UINT8 *vp = (UINT8 *)&v;
a[0] = vp[0];
a[1] = vp[1];
a[2] = vp[2];
a[3] = vp[3];

or:

memcpy(a, &v, sizeof(v));

or:

*(UINT32 *)a = v;

Big endian

(aka "network order"):

a[0] = v >> 24;
a[1] = v >> 16;
a[2] = v >>  8;
a[3] = v;

Little endian

a[0] = v;
a[1] = v >>  8;
a[2] = v >> 16;
a[3] = v >> 24;

Dotty answered 28/6, 2011 at 7:5 Comment(4)

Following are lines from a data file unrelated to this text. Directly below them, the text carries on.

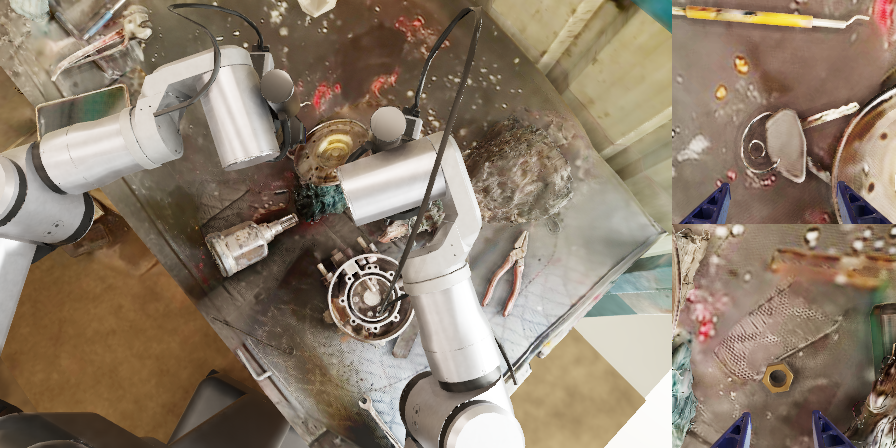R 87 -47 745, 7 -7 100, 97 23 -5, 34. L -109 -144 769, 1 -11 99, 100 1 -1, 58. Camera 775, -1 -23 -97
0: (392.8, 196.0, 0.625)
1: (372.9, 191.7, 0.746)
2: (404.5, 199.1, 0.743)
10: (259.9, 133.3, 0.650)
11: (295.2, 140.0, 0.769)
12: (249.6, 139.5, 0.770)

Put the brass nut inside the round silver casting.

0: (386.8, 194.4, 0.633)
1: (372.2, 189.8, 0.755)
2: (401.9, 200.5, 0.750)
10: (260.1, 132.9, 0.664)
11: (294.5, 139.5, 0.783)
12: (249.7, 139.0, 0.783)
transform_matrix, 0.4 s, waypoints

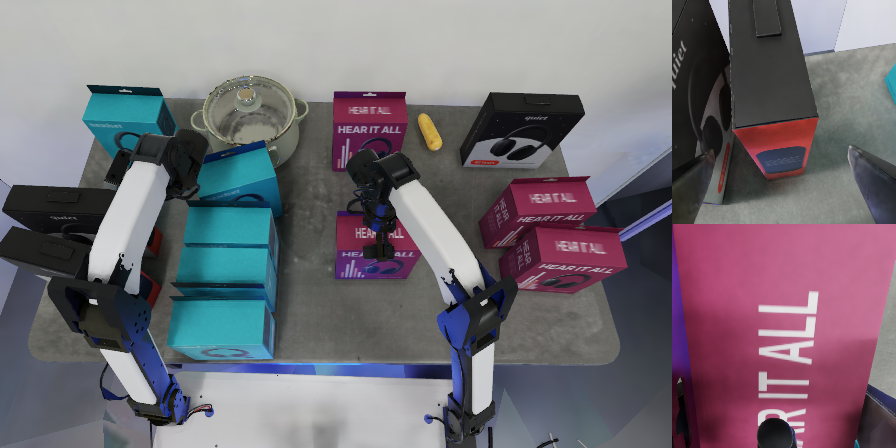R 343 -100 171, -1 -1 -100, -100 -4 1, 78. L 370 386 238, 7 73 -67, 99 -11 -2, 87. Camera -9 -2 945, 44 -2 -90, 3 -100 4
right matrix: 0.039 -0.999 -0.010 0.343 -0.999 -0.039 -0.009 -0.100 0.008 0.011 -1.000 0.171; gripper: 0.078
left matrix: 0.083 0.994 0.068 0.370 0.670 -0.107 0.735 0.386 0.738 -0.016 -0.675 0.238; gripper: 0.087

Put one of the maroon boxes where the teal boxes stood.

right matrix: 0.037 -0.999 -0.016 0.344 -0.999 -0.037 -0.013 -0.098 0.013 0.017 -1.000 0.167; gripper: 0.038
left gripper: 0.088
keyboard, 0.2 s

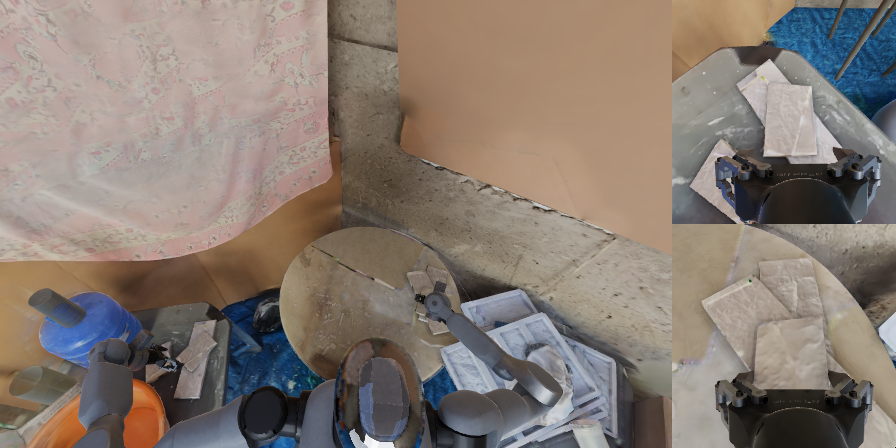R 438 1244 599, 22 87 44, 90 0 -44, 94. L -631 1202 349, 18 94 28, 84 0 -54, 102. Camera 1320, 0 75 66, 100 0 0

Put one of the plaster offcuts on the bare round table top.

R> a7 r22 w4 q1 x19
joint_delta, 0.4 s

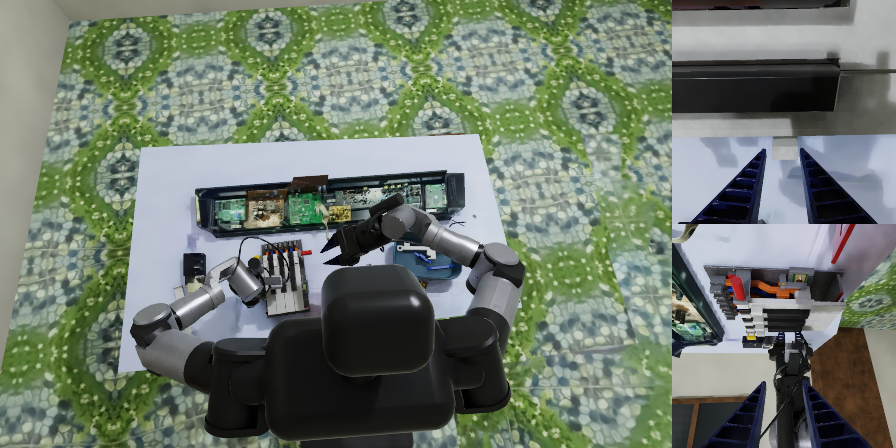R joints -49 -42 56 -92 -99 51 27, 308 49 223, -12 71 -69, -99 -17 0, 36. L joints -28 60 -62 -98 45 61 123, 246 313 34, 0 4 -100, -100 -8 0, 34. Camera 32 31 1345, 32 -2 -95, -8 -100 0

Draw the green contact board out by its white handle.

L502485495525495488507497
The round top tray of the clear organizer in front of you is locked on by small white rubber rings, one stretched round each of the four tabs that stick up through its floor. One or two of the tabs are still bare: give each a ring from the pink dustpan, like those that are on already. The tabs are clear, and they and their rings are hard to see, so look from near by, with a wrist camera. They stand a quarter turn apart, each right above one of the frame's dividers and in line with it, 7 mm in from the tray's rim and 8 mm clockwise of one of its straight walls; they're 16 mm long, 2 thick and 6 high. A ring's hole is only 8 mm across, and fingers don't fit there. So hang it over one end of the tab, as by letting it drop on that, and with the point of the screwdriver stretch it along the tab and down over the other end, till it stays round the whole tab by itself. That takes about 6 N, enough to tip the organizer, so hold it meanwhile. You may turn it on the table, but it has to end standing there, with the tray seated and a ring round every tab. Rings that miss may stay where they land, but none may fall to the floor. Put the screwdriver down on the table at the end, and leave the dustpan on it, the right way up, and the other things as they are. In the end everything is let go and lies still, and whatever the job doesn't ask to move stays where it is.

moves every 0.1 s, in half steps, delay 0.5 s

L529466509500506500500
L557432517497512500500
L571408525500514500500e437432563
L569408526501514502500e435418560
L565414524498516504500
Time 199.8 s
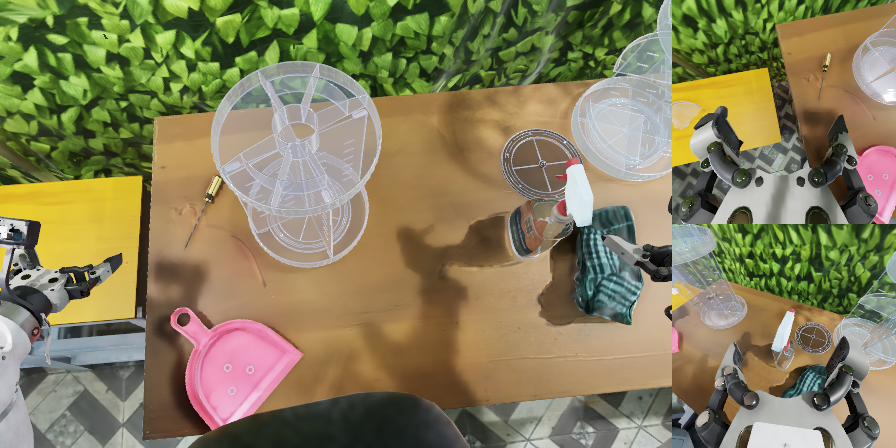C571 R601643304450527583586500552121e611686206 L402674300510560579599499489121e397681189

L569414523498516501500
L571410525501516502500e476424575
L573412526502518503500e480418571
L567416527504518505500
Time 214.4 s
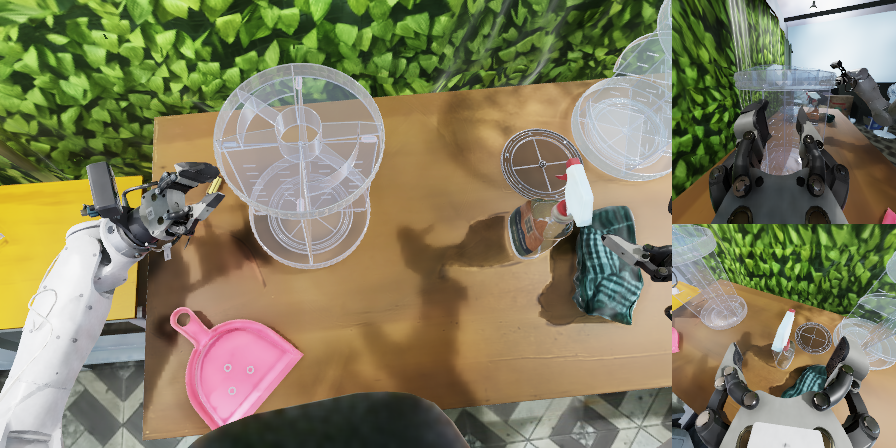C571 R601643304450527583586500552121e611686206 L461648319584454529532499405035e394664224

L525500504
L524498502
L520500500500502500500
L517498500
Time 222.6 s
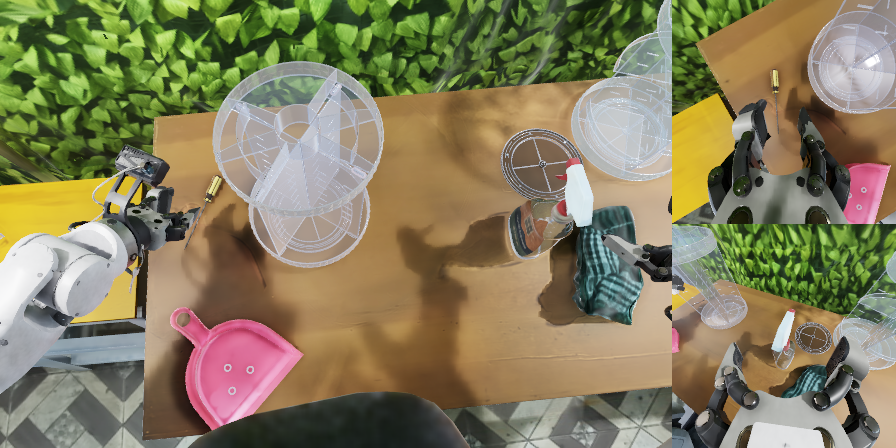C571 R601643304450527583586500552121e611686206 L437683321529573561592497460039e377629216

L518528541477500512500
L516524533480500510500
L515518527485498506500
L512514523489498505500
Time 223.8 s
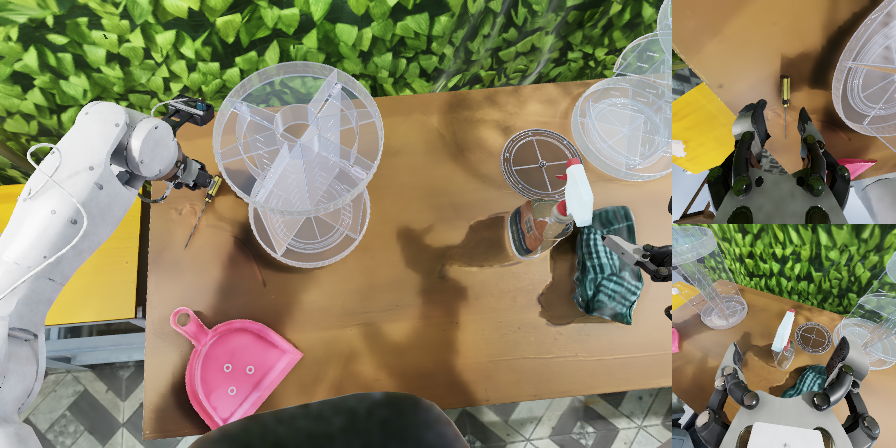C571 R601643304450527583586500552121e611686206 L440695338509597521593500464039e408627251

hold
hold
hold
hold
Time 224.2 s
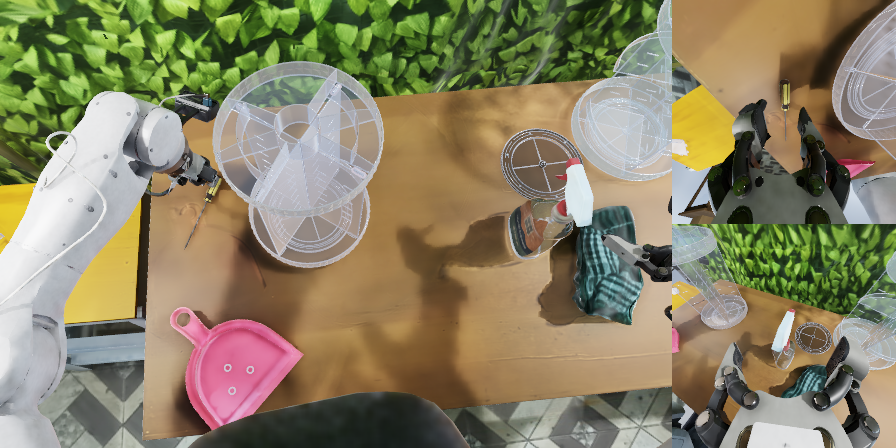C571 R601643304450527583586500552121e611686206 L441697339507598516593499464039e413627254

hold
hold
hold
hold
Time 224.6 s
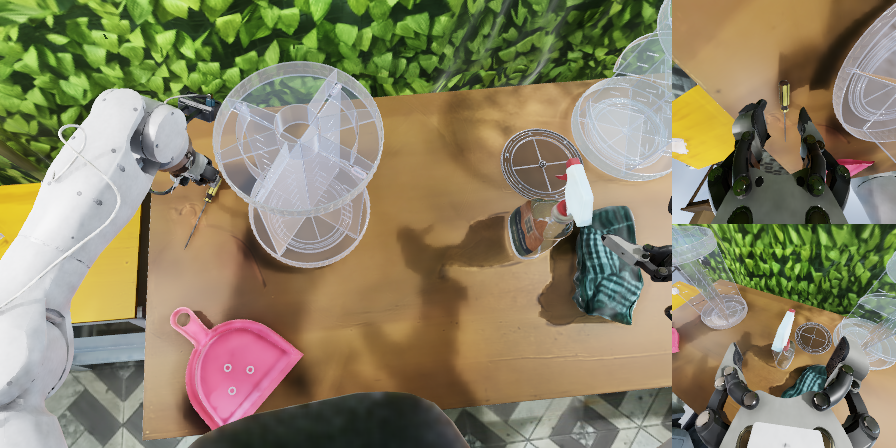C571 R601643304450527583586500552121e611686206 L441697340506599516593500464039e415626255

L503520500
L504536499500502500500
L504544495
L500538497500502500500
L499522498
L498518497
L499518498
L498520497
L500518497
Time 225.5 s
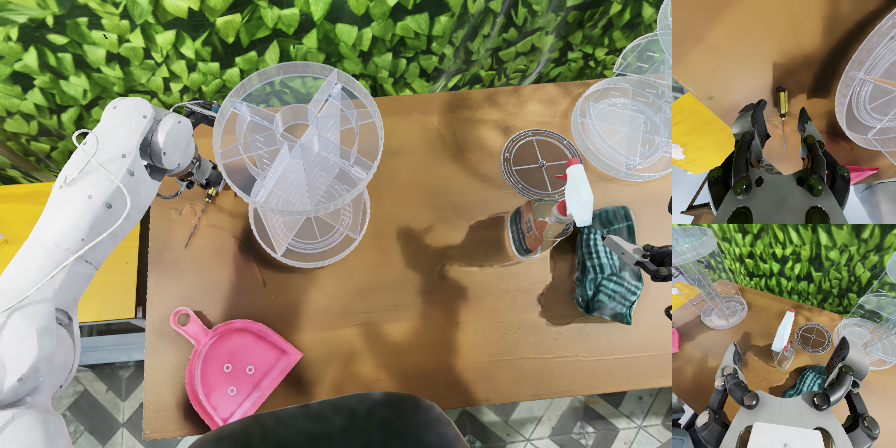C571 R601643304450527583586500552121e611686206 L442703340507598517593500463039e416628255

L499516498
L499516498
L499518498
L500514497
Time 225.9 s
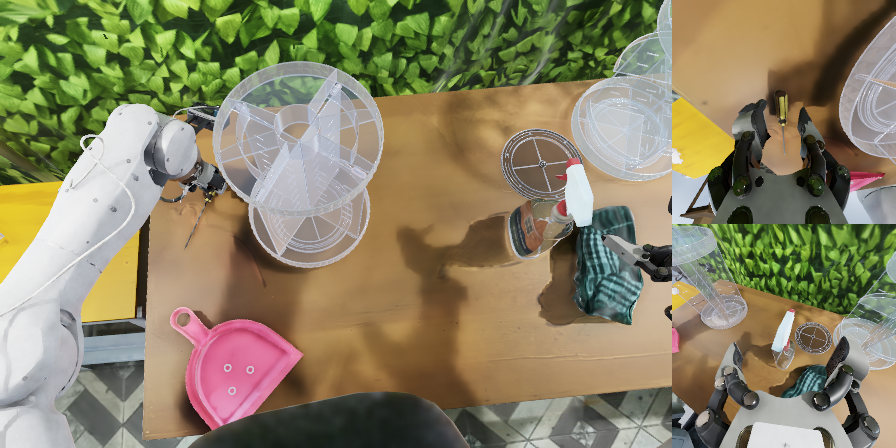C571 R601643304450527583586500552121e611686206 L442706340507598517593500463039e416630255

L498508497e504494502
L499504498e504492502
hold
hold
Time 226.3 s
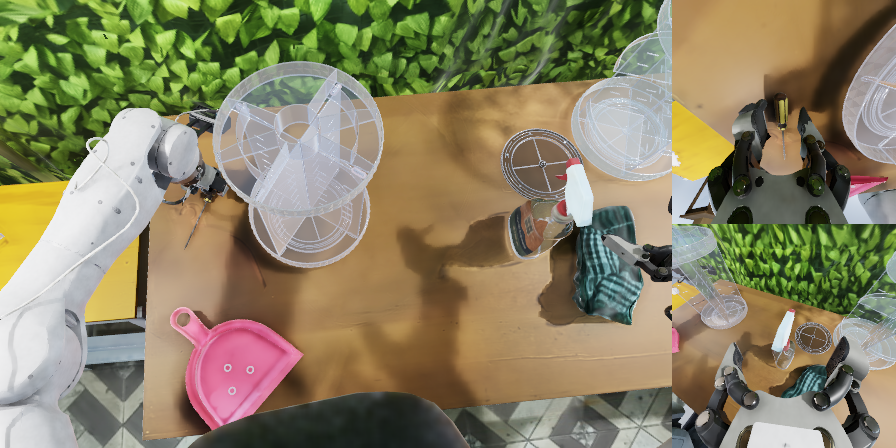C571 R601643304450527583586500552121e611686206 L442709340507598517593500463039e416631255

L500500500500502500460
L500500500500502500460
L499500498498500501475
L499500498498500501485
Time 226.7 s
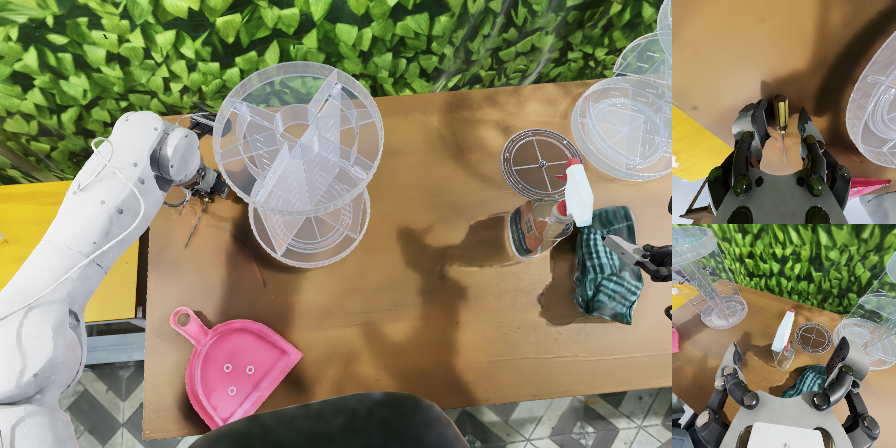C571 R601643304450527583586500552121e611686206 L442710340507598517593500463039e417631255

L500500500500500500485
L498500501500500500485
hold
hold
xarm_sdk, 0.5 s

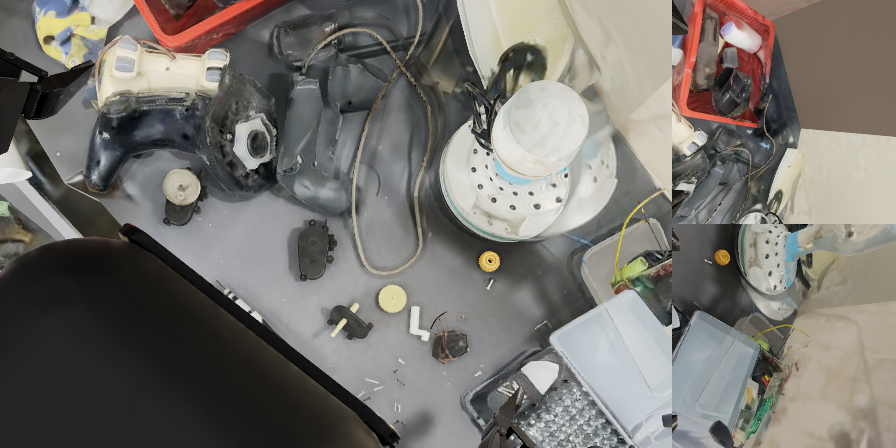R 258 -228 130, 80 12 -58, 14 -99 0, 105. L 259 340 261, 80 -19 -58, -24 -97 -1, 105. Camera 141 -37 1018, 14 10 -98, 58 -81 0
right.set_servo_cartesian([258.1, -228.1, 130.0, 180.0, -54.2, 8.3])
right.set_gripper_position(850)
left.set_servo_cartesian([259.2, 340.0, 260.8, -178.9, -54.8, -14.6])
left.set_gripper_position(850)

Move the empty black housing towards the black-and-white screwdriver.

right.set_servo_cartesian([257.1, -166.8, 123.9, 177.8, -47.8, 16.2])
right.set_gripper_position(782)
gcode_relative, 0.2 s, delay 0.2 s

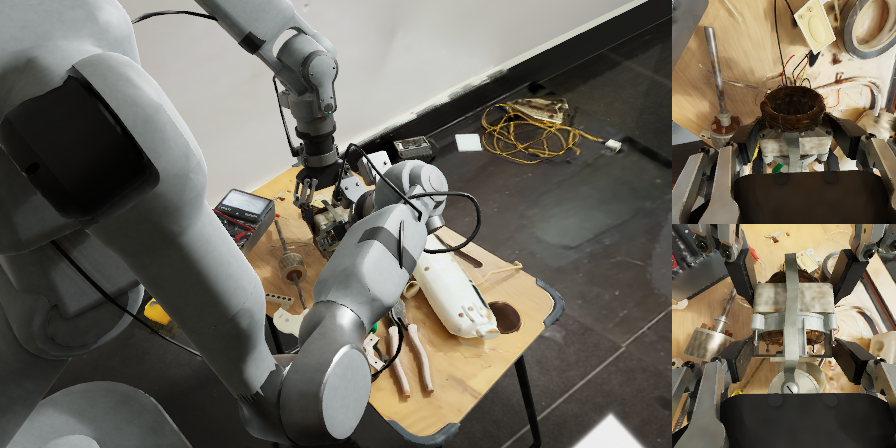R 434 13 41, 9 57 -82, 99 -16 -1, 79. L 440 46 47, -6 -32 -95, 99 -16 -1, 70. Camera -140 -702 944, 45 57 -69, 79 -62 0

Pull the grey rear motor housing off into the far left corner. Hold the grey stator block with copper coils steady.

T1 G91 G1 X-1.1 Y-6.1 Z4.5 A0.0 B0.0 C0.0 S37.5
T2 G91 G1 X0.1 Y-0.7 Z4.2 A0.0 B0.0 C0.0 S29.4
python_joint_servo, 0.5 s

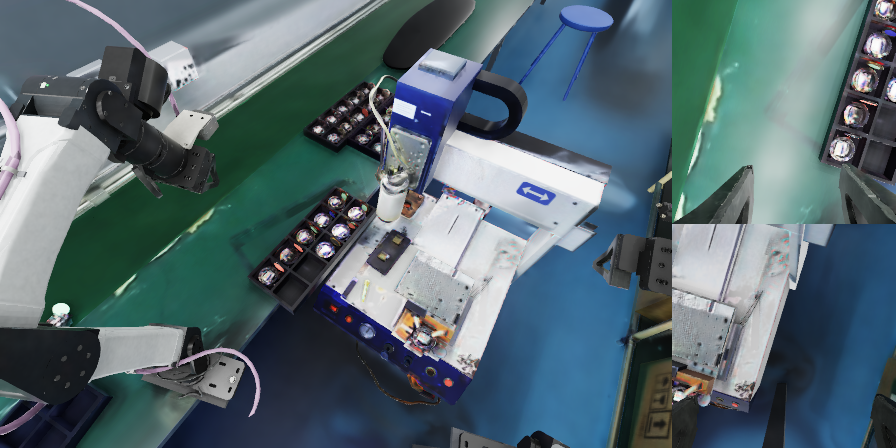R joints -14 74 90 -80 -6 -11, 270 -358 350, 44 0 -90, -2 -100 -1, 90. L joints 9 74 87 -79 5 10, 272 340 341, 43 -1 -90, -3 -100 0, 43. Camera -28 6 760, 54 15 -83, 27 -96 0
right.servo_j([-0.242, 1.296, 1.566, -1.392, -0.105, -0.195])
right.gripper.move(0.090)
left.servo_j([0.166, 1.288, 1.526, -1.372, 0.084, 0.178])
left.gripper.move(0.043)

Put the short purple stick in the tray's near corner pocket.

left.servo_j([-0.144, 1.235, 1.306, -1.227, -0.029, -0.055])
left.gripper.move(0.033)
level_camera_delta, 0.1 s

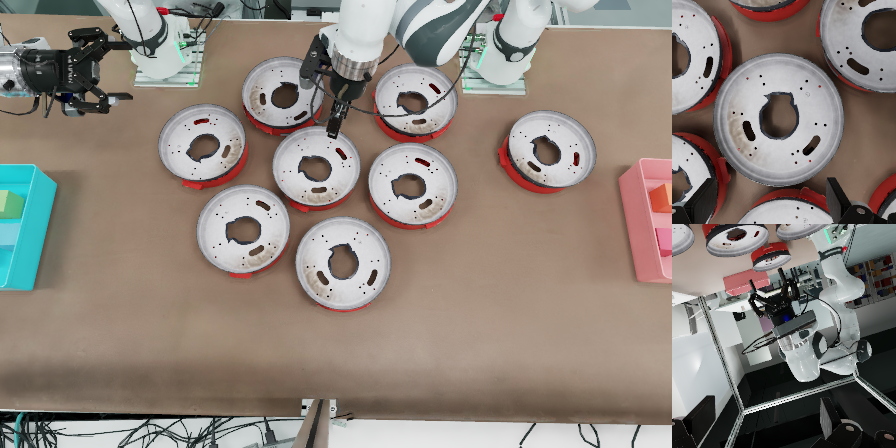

Do you have a solution for move semantics? Say you want to move the value of v to the byte array without copying v. – Mord 15/7, 2015 at 7:28

@Mord that makes no sense. Primitive values can't get "moved" like that. – Dotty 15/7, 2015 at 10:20

@Mord Yes. If you're talking about C++11 "move semantics" there's nothing to "move" in a 32-bit variable. – Dotty 15/7, 2015 at 11:46

I realise this is an old answer (it got liked to by an EE.SE question). But *(UINT32 *)a = v; is a very dangerous assumption - if a is not initialised aligned to a UINT32 word boundary this will likely cause an unaligned access error. – Harvard 26/9, 2020 at 9:28

E.g. like this:

UINT32 value;
UINT8 result[4];

result[0] = (value & 0x000000ff);
result[1] = (value & 0x0000ff00) >> 8;
result[2] = (value & 0x00ff0000) >> 16;
result[3] = (value & 0xff000000) >> 24;

Edit: added parenthesis (>> seems to have higher precedence than &)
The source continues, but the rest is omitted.